May 2024
First of All: 🎉 Happy 🇪🇺 EU Day!!!
Europe Day is held on 9 May every year to celebrate peace and unity in Europe. The date marks the anniversary of the historic "Schuman Declaration" that set out his idea for a new form of political cooperation in Europe, which would make war between Europe's nations unthinkable. Schuman's proposal is considered to be the beginning of what is now the European Union.
GRS Update: Statement on the Batt-EU-AnpG
The Federal Ministry for the Environment, Nature Conservation, Nuclear Safety and Consumer Protection (BMUV) has submitted a draft bill for the adaptation of German battery law to the EU Battery Regulation (Battery-EU Adaptation Act - Batt-EU-AnpG) to the consultation for the participation of the economic operators affected by the regulation by submitting a statement.
The draft bill submitted by the Federal Ministry of Environment, Nature Conservation, Nuclear Safety and Consumer Protection presents, for the first time, a very complex set of rules within the framework of the implementation of the EU concept of extended producer responsibility (EPR), which goes far beyond the previous national legal norms on product responsibility for batteries.

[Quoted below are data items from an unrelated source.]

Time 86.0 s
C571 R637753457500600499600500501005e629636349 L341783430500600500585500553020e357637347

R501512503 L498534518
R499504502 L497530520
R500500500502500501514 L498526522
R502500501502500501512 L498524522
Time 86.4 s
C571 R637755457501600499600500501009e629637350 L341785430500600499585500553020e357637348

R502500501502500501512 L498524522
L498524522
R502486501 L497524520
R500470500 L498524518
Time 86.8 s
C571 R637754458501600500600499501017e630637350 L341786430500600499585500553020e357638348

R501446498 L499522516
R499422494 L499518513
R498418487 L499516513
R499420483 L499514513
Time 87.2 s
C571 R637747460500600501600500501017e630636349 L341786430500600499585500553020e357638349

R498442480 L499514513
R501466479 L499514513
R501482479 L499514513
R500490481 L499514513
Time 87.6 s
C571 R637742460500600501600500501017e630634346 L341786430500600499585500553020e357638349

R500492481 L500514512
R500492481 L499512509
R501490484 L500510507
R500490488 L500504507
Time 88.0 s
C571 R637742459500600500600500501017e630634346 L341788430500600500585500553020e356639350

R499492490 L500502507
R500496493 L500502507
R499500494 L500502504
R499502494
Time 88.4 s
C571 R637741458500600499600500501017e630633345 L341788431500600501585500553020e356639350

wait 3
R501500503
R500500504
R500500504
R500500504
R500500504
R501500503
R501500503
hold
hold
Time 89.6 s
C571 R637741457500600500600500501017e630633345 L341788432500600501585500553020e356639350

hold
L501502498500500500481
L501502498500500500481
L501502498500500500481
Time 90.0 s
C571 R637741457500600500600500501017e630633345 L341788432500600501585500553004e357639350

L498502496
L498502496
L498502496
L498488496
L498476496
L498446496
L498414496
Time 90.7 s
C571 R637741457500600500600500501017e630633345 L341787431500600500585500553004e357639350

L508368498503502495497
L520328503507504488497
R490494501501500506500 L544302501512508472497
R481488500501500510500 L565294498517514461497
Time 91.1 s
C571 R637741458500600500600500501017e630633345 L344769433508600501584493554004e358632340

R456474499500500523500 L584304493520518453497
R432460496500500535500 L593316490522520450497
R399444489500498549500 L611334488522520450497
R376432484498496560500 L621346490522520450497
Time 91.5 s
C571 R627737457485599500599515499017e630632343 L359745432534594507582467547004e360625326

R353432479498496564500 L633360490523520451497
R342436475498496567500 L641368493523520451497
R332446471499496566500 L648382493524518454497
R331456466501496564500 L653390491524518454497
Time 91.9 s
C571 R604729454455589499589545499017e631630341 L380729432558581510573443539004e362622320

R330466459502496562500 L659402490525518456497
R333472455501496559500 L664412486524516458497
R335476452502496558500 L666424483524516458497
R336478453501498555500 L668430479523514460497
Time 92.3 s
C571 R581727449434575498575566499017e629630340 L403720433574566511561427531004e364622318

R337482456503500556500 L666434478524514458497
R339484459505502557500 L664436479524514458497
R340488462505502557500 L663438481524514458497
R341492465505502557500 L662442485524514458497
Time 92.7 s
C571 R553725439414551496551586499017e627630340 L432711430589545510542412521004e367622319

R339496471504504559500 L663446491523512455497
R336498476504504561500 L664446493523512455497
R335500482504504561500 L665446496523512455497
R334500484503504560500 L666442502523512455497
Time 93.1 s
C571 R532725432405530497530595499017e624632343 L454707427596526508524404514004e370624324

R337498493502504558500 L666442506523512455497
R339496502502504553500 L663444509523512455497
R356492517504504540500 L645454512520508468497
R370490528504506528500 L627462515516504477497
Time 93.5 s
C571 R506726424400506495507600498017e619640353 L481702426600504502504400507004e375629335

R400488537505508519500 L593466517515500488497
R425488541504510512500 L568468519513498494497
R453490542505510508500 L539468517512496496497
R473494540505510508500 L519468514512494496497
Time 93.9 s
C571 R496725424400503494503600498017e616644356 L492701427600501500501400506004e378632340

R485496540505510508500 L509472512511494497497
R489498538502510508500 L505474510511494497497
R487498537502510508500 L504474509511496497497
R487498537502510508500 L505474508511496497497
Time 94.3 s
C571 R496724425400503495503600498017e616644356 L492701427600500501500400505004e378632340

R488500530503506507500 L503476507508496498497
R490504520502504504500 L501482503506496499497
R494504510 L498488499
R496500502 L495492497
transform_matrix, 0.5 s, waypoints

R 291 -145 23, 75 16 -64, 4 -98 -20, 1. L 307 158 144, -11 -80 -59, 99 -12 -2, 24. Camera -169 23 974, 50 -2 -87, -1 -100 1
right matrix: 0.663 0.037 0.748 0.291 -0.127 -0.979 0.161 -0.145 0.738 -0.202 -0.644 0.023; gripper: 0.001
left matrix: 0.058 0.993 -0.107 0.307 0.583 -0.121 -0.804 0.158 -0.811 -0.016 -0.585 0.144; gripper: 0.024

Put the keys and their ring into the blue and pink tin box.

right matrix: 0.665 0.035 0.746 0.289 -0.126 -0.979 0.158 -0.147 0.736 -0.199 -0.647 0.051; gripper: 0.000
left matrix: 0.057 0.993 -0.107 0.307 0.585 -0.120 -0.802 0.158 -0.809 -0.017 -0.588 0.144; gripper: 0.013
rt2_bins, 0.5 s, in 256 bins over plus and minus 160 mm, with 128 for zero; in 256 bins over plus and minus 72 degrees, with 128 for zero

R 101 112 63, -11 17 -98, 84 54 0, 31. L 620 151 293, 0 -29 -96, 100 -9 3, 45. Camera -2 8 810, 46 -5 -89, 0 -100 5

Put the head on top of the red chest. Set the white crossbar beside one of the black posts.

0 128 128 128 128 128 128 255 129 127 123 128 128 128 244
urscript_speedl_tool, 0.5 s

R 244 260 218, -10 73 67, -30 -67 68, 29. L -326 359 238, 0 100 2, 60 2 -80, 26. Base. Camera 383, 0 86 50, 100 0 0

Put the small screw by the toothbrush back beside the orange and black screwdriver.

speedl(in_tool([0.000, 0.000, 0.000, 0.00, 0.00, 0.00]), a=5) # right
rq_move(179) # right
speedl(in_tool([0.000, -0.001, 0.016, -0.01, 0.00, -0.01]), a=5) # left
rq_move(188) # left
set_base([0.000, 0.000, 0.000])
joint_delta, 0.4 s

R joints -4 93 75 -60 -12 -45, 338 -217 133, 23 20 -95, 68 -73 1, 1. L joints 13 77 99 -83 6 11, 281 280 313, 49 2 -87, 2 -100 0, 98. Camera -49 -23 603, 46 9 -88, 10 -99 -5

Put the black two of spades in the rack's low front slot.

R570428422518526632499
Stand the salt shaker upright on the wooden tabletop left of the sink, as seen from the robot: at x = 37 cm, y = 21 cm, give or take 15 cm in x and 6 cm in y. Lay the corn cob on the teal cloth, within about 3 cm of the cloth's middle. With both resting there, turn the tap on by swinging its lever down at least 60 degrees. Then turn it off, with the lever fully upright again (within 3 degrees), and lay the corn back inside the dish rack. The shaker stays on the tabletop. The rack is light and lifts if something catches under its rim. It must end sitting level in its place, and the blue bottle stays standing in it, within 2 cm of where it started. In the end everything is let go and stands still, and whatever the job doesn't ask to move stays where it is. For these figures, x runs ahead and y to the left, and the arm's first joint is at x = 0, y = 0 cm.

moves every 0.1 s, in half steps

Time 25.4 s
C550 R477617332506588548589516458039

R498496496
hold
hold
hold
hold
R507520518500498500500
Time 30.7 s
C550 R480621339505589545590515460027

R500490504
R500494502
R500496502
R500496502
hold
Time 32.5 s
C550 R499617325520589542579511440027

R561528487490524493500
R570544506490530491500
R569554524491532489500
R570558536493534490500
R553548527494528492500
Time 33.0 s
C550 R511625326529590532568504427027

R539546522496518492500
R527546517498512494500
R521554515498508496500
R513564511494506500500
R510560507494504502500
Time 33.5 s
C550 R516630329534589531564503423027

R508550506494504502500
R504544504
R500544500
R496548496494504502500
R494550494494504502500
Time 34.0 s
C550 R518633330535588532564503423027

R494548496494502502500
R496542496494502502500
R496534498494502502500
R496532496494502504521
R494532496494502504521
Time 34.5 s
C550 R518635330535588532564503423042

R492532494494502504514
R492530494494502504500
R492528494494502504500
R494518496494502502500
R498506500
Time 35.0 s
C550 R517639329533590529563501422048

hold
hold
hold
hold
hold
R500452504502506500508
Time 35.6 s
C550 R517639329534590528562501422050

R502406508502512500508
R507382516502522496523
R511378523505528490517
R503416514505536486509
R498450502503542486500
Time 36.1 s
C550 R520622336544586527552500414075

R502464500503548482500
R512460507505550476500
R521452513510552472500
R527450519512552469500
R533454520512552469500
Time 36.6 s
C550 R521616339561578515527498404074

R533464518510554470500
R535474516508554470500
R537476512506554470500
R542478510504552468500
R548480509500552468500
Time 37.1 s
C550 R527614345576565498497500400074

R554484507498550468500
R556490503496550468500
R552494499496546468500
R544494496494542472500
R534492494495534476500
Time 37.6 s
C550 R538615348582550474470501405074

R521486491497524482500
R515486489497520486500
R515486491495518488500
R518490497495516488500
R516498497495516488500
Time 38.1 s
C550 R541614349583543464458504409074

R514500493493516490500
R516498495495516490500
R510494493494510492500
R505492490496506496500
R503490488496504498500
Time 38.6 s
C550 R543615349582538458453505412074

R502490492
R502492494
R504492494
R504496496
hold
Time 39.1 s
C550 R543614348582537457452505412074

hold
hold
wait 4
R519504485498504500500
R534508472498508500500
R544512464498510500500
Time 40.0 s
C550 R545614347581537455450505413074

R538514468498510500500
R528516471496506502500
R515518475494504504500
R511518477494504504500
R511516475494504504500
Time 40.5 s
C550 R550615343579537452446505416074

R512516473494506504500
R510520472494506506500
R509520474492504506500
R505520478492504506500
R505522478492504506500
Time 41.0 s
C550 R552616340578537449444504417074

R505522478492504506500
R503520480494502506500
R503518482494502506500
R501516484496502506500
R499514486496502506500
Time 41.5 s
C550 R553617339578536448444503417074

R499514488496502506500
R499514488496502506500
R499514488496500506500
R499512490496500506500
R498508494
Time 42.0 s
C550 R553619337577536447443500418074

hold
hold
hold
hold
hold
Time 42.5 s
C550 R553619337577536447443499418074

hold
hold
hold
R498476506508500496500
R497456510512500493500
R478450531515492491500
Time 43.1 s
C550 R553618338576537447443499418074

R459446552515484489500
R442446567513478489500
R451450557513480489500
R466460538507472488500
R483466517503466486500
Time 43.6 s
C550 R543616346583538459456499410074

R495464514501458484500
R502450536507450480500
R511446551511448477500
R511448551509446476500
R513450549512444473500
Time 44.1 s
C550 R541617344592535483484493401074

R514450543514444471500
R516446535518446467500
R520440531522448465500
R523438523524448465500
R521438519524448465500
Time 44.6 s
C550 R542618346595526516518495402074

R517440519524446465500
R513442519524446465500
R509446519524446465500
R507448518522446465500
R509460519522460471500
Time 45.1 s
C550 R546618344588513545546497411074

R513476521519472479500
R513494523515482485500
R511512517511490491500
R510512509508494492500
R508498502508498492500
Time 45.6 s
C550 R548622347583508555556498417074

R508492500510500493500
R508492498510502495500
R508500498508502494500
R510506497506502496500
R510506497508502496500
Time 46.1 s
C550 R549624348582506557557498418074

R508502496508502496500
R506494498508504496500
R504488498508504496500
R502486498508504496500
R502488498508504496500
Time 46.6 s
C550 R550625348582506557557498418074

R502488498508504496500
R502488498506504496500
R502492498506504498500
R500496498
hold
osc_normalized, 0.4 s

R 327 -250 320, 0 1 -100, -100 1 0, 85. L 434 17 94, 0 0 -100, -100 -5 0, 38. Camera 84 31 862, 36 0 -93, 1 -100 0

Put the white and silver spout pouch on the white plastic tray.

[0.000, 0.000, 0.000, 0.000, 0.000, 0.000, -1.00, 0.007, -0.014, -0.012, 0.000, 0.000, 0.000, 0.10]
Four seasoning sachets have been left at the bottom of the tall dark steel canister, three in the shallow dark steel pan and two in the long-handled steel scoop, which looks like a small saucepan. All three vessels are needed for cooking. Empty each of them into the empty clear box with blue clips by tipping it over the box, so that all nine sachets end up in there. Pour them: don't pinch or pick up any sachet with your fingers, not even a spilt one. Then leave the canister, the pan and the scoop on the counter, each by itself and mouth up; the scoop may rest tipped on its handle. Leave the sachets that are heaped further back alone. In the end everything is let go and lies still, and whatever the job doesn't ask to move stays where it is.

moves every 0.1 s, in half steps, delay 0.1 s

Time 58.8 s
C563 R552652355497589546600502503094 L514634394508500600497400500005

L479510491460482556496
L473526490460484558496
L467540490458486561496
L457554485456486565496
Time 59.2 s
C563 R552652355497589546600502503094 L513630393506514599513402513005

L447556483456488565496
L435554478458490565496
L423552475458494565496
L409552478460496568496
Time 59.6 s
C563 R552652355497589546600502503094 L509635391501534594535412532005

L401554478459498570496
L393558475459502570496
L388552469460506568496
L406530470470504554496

To supplement the implementation and enforcement of the EU Battery Regulation, a large number of additional new statutory and sub-legal regulations and enforcement structures are required at both European and national level, which will also have significant market and financial implications for all market participants.
Against this background, we fundamentally welcome the fact that not only is the national legal situation being adapted to the EU legal regime for batteries and their take-back and recycling, which will be directly applicable in the future, but that certain regulatory needs of the current national law are also being taken into account. In particular, various accompanying regulatory instruments are to be implemented to ensure the implementation of producer responsibility, some of which have already been considered in the past and considered useful (e.g. obligations to provide security and compensation claims).
However, whether these are effective and sufficiently enforceable depends to a large extent on their precise design and the further modalities and requirements for their implementation. In particular, we recommend involving the economic operators concerned by creating a joint body, as is already the case with the German Packaging Act (VerpackG) and the German Electrical and Electronic Equipment Act (ElektroG).
Developments at EU Level
EU Battery Regulation
While German legislation is now being adapted to the already applicable EU Battery Regulation, secondary legislation (through so-called Delegated Acts and Implementing Acts) is also being further developed in Brussels.
Determination of the format of the carbon footprint declaration for batteries
Methodology for calculating carbon footprint of batteries for electric vehicles
The carbon footprint of batteries for electric vehicles is calculated as the amount of CO2 equivalent emitted during the life cycle stages of the battery within the system boundaries, expressed in kilograms (kg) of CO2 equivalent, divided by the total amount of energy provided by the battery during the determined lifetime of the battery.
It is expressed in kg CO2 equivalent/kilowatt hour (kWh) with a resolution of 0.001 kg CO2 equivalent/kWh. The amount of CO2 equivalent emitted is determined by identifying the emissions of greenhouse gases related to the materials and energy used and, where applicable, generated during the life cycle stages of the battery within the system boundaries.
The amount of CO2 equivalents is calculated from these greenhouse gas emissions by applying the Environmental Footprint impact assessment method available in LCDN for the Climate Change impact category. All quantitative input and output data collected to quantify the carbon footprint are calculated relative to the reference flow. The reference flow is calculated as the total mass of the battery divided by the total amount of energy the battery delivers during its lifetime, measured in kg/kWh.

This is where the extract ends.